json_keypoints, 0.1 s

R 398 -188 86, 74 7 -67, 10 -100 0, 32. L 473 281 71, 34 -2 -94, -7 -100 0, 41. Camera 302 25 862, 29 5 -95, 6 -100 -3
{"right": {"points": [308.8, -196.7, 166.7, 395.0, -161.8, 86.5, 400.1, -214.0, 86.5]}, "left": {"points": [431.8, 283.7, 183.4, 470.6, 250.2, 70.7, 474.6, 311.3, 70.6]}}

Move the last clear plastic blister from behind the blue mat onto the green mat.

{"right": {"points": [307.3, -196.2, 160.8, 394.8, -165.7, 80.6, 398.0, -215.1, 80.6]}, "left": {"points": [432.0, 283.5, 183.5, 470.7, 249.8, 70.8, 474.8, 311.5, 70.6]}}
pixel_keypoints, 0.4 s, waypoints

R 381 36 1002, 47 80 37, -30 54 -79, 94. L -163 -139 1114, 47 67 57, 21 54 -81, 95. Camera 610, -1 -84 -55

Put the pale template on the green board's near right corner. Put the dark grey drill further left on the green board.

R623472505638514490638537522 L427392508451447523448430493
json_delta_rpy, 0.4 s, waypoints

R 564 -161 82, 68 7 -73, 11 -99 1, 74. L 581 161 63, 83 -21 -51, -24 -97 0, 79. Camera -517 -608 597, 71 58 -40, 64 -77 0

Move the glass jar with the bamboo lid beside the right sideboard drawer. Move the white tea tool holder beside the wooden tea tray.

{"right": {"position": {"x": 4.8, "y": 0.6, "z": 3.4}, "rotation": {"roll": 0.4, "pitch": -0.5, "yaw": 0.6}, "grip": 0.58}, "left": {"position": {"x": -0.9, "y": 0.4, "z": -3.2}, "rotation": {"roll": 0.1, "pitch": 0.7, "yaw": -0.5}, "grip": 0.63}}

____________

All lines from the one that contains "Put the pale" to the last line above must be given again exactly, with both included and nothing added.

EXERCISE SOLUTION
Put the pale template on the green board's near right corner. Put the dark grey drill further left on the green board.

R623472505638514490638537522 L427392508451447523448430493
json_delta_rpy, 0.4 s, waypoints

R 564 -161 82, 68 7 -73, 11 -99 1, 74. L 581 161 63, 83 -21 -51, -24 -97 0, 79. Camera -517 -608 597, 71 58 -40, 64 -77 0

Move the glass jar with the bamboo lid beside the right sideboard drawer. Move the white tea tool holder beside the wooden tea tray.

{"right": {"position": {"x": 4.8, "y": 0.6, "z": 3.4}, "rotation": {"roll": 0.4, "pitch": -0.5, "yaw": 0.6}, "grip": 0.58}, "left": {"position": {"x": -0.9, "y": 0.4, "z": -3.2}, "rotation": {"roll": 0.1, "pitch": 0.7, "yaw": -0.5}, "grip": 0.63}}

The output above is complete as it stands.